The Institute for the Study of War, a Washington-based think tank, said “Russian forces appeared to tolerate an increased rate of aviation losses in recent weeks in order to conduct glide bomb strikes in support of ongoing Russian offensive operations in eastern Ukraine.”

One of Ukraine’s biggest successes in the air battle was the destruction last week of one of Russia’s A-50 radar planes — the second this year — which are critical in coordinating aerial bombardments of Ukrainian positions on the front. “Taking out their eyes, and taking out their targeting ability, that’s a pretty good win,” Mr.
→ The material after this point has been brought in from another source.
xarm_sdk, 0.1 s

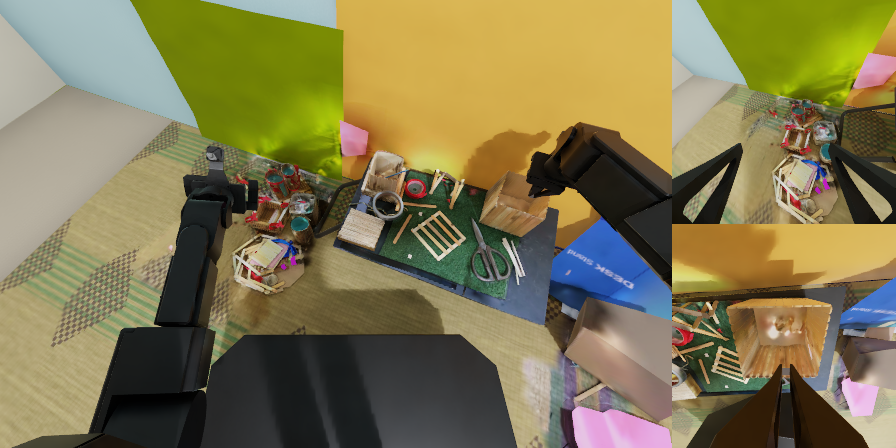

Karako said.

Britain’s military intelligence said Russia had seven other A-50s but that it had “highly likely grounded the fleet from flying” in support of its military operations to prevent further losses, thus reducing the “situational awareness provided to aircrews.”

The Ukrainian Air Force said Russian aviation activity in eastern Ukraine had significantly subsided by Saturday evening.

It is unclear to what extent Russia can sustain these losses in the long term. RUSI analysts said this month that Russian aircrew losses amounted to nearly 160 personnel, which they described as “a serious loss of capability.”

The Russian state news agency Tass said on Thursday that the state-owned defense conglomerate Rostec would resume production of the A-50 “since it is needed by the Russian armed forces.”

Mr. Hrabskyi, the retired colonel, likened Russia’s costly strategy in the air to its tactics on the ground, where it has sent wave after wave of troops in bloody assaults to capture cities, regardless of the human cost. “The Russians don’t care,” he said. “If they have an order, they will use all available capabilities, all available weapons systems to attack.”